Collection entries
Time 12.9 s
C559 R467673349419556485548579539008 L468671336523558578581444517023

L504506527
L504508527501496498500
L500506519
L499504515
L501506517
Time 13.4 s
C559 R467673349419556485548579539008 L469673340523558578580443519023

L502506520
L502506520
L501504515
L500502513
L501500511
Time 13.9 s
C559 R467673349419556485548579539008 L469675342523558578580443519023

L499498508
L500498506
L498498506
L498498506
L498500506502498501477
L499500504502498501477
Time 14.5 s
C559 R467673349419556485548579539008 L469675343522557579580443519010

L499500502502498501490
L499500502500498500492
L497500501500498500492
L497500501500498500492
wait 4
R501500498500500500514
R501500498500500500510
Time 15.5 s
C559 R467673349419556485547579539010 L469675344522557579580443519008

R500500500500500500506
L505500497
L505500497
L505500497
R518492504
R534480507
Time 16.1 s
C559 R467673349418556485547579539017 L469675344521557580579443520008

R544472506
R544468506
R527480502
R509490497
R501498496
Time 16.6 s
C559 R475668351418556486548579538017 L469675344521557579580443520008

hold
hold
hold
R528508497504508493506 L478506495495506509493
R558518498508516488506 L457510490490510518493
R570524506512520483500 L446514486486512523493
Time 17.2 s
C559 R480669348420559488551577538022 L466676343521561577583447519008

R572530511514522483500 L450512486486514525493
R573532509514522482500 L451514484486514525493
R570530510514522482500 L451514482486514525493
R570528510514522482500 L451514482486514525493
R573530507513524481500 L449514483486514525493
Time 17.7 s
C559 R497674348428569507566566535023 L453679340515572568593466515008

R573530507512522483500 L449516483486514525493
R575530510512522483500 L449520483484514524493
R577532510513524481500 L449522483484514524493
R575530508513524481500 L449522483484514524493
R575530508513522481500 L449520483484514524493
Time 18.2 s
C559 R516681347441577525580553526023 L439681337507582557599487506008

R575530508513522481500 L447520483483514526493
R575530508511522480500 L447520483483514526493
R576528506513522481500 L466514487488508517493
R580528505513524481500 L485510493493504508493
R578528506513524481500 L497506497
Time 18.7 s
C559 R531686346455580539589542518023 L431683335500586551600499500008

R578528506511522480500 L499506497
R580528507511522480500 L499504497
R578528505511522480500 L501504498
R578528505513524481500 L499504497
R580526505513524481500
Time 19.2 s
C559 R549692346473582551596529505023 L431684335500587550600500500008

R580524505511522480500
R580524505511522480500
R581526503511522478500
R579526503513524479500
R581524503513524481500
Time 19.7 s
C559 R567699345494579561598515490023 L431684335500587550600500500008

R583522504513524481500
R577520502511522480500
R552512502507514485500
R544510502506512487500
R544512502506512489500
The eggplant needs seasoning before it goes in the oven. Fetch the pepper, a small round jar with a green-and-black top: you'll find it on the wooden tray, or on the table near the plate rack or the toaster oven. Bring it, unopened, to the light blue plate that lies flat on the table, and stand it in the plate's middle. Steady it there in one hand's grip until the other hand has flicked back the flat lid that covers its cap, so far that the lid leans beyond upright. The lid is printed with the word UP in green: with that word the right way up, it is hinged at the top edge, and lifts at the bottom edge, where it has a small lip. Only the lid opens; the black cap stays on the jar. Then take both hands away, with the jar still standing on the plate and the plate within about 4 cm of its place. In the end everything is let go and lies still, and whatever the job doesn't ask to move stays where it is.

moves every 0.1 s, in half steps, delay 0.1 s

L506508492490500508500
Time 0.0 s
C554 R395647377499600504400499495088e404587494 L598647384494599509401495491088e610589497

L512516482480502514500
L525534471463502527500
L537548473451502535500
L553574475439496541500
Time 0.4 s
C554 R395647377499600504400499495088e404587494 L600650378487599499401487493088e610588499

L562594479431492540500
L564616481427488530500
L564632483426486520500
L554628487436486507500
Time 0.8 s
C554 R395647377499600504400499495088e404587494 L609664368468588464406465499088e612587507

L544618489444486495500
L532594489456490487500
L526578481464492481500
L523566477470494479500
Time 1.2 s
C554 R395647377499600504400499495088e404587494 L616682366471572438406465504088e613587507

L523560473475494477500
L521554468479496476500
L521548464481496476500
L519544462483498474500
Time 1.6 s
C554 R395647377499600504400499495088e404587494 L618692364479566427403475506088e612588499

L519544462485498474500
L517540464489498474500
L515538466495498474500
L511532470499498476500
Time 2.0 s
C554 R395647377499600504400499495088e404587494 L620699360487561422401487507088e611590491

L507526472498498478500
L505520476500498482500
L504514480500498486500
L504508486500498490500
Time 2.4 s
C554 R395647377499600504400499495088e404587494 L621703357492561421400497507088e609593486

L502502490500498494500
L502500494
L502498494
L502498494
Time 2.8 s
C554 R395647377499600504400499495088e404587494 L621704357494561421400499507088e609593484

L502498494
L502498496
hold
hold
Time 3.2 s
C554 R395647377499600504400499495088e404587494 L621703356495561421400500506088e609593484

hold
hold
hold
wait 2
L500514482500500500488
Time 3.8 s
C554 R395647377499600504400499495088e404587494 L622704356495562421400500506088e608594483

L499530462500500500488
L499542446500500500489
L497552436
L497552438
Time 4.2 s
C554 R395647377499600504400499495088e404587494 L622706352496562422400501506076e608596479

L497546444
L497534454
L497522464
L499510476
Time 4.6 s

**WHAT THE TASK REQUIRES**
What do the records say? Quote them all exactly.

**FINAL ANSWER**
Time 12.9 s
C559 R467673349419556485548579539008 L468671336523558578581444517023

L504506527
L504508527501496498500
L500506519
L499504515
L501506517
Time 13.4 s
C559 R467673349419556485548579539008 L469673340523558578580443519023

L502506520
L502506520
L501504515
L500502513
L501500511
Time 13.9 s
C559 R467673349419556485548579539008 L469675342523558578580443519023

L499498508
L500498506
L498498506
L498498506
L498500506502498501477
L499500504502498501477
Time 14.5 s
C559 R467673349419556485548579539008 L469675343522557579580443519010

L499500502502498501490
L499500502500498500492
L497500501500498500492
L497500501500498500492
wait 4
R501500498500500500514
R501500498500500500510
Time 15.5 s
C559 R467673349419556485547579539010 L469675344522557579580443519008

R500500500500500500506
L505500497
L505500497
L505500497
R518492504
R534480507
Time 16.1 s
C559 R467673349418556485547579539017 L469675344521557580579443520008

R544472506
R544468506
R527480502
R509490497
R501498496
Time 16.6 s
C559 R475668351418556486548579538017 L469675344521557579580443520008

hold
hold
hold
R528508497504508493506 L478506495495506509493
R558518498508516488506 L457510490490510518493
R570524506512520483500 L446514486486512523493
Time 17.2 s
C559 R480669348420559488551577538022 L466676343521561577583447519008

R572530511514522483500 L450512486486514525493
R573532509514522482500 L451514484486514525493
R570530510514522482500 L451514482486514525493
R570528510514522482500 L451514482486514525493
R573530507513524481500 L449514483486514525493
Time 17.7 s
C559 R497674348428569507566566535023 L453679340515572568593466515008

R573530507512522483500 L449516483486514525493
R575530510512522483500 L449520483484514524493
R577532510513524481500 L449522483484514524493
R575530508513524481500 L449522483484514524493
R575530508513522481500 L449520483484514524493
Time 18.2 s
C559 R516681347441577525580553526023 L439681337507582557599487506008

R575530508513522481500 L447520483483514526493
R575530508511522480500 L447520483483514526493
R576528506513522481500 L466514487488508517493
R580528505513524481500 L485510493493504508493
R578528506513524481500 L497506497
Time 18.7 s
C559 R531686346455580539589542518023 L431683335500586551600499500008

R578528506511522480500 L499506497
R580528507511522480500 L499504497
R578528505511522480500 L501504498
R578528505513524481500 L499504497
R580526505513524481500
Time 19.2 s
C559 R549692346473582551596529505023 L431684335500587550600500500008

R580524505511522480500
R580524505511522480500
R581526503511522478500
R579526503513524479500
R581524503513524481500
Time 19.7 s
C559 R567699345494579561598515490023 L431684335500587550600500500008

R583522504513524481500
R577520502511522480500
R552512502507514485500
R544510502506512487500
R544512502506512489500
The eggplant needs seasoning before it goes in the oven. Fetch the pepper, a small round jar with a green-and-black top: you'll find it on the wooden tray, or on the table near the plate rack or the toaster oven. Bring it, unopened, to the light blue plate that lies flat on the table, and stand it in the plate's middle. Steady it there in one hand's grip until the other hand has flicked back the flat lid that covers its cap, so far that the lid leans beyond upright. The lid is printed with the word UP in green: with that word the right way up, it is hinged at the top edge, and lifts at the bottom edge, where it has a small lip. Only the lid opens; the black cap stays on the jar. Then take both hands away, with the jar still standing on the plate and the plate within about 4 cm of its place. In the end everything is let go and lies still, and whatever the job doesn't ask to move stays where it is.

moves every 0.1 s, in half steps, delay 0.1 s

L506508492490500508500
Time 0.0 s
C554 R395647377499600504400499495088e404587494 L598647384494599509401495491088e610589497

L512516482480502514500
L525534471463502527500
L537548473451502535500
L553574475439496541500
Time 0.4 s
C554 R395647377499600504400499495088e404587494 L600650378487599499401487493088e610588499

L562594479431492540500
L564616481427488530500
L564632483426486520500
L554628487436486507500
Time 0.8 s
C554 R395647377499600504400499495088e404587494 L609664368468588464406465499088e612587507

L544618489444486495500
L532594489456490487500
L526578481464492481500
L523566477470494479500
Time 1.2 s
C554 R395647377499600504400499495088e404587494 L616682366471572438406465504088e613587507

L523560473475494477500
L521554468479496476500
L521548464481496476500
L519544462483498474500
Time 1.6 s
C554 R395647377499600504400499495088e404587494 L618692364479566427403475506088e612588499

L519544462485498474500
L517540464489498474500
L515538466495498474500
L511532470499498476500
Time 2.0 s
C554 R395647377499600504400499495088e404587494 L620699360487561422401487507088e611590491

L507526472498498478500
L505520476500498482500
L504514480500498486500
L504508486500498490500
Time 2.4 s
C554 R395647377499600504400499495088e404587494 L621703357492561421400497507088e609593486

L502502490500498494500
L502500494
L502498494
L502498494
Time 2.8 s
C554 R395647377499600504400499495088e404587494 L621704357494561421400499507088e609593484

L502498494
L502498496
hold
hold
Time 3.2 s
C554 R395647377499600504400499495088e404587494 L621703356495561421400500506088e609593484

hold
hold
hold
wait 2
L500514482500500500488
Time 3.8 s
C554 R395647377499600504400499495088e404587494 L622704356495562421400500506088e608594483

L499530462500500500488
L499542446500500500489
L497552436
L497552438
Time 4.2 s
C554 R395647377499600504400499495088e404587494 L622706352496562422400501506076e608596479

L497546444
L497534454
L497522464
L499510476
Time 4.6 s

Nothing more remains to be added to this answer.